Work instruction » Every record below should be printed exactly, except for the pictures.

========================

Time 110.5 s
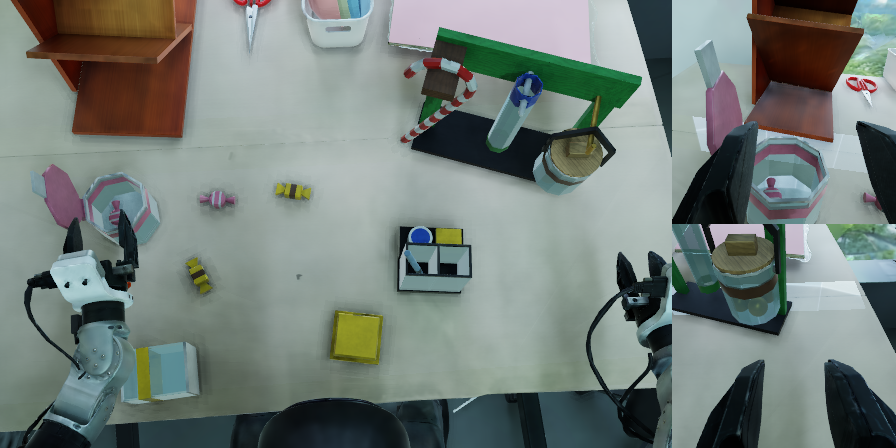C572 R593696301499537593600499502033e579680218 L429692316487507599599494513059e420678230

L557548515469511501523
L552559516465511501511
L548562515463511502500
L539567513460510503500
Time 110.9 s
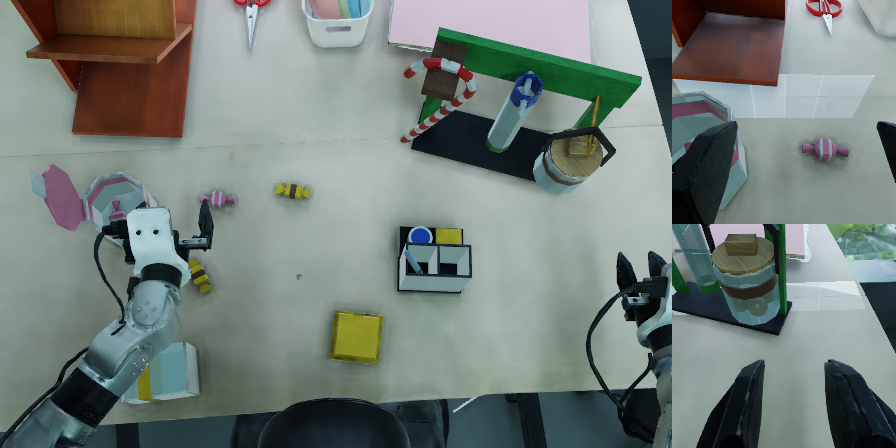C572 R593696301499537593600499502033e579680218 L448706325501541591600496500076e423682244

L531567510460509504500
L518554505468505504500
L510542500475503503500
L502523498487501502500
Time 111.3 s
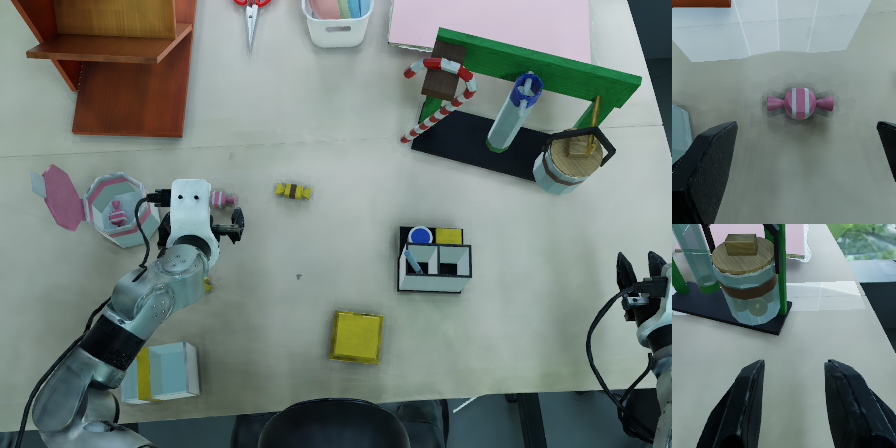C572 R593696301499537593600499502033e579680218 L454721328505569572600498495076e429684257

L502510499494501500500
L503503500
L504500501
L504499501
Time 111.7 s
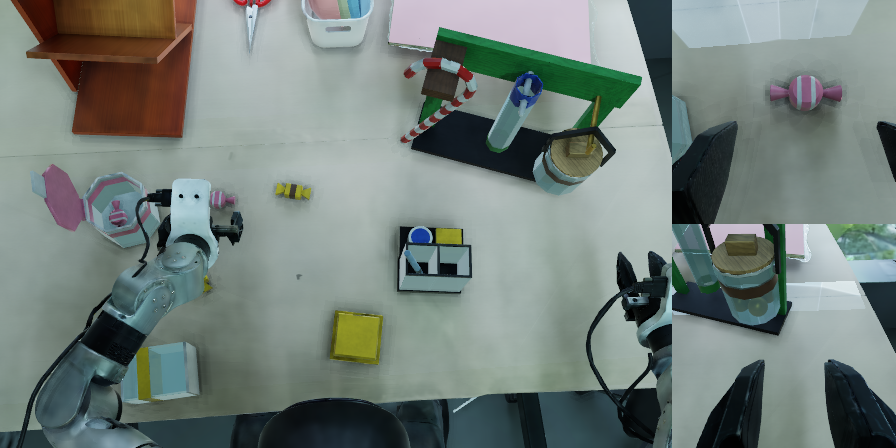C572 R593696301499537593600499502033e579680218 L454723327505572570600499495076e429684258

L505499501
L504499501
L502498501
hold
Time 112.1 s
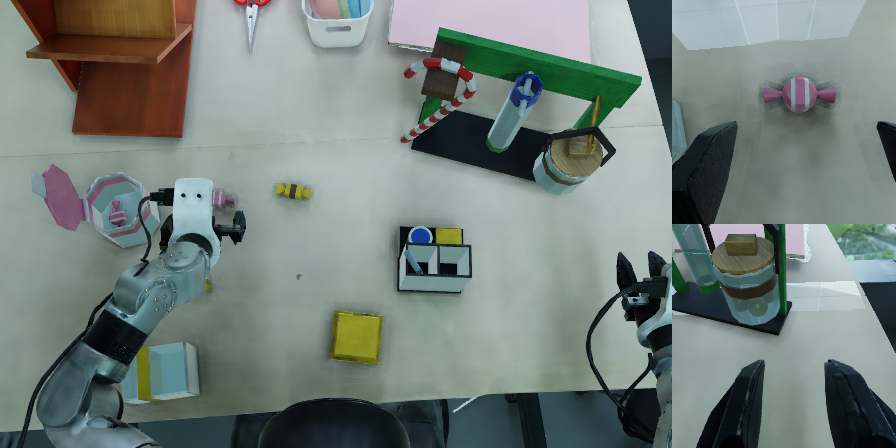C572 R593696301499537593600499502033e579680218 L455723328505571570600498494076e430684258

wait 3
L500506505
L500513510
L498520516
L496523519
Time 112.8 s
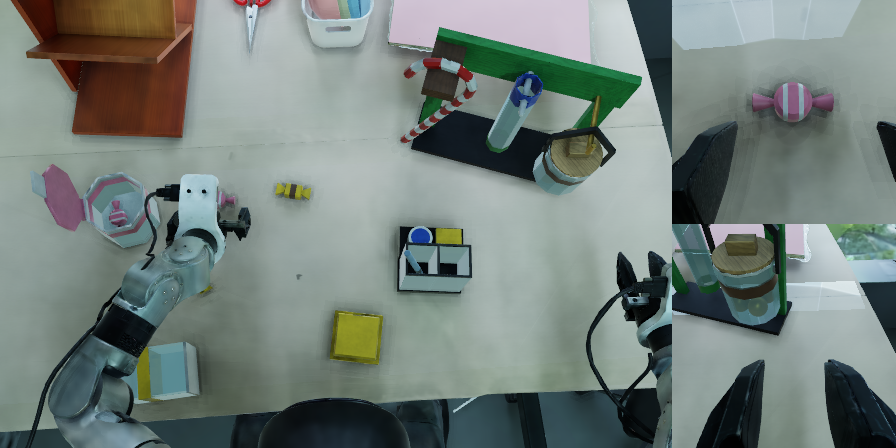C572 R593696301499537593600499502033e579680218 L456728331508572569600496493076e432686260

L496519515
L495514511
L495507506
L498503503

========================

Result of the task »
Time 110.5 s
C572 R593696301499537593600499502033e579680218 L429692316487507599599494513059e420678230

L557548515469511501523
L552559516465511501511
L548562515463511502500
L539567513460510503500
Time 110.9 s
C572 R593696301499537593600499502033e579680218 L448706325501541591600496500076e423682244

L531567510460509504500
L518554505468505504500
L510542500475503503500
L502523498487501502500
Time 111.3 s
C572 R593696301499537593600499502033e579680218 L454721328505569572600498495076e429684257

L502510499494501500500
L503503500
L504500501
L504499501
Time 111.7 s
C572 R593696301499537593600499502033e579680218 L454723327505572570600499495076e429684258

L505499501
L504499501
L502498501
hold
Time 112.1 s
C572 R593696301499537593600499502033e579680218 L455723328505571570600498494076e430684258

wait 3
L500506505
L500513510
L498520516
L496523519
Time 112.8 s
C572 R593696301499537593600499502033e579680218 L456728331508572569600496493076e432686260

L496519515
L495514511
L495507506
L498503503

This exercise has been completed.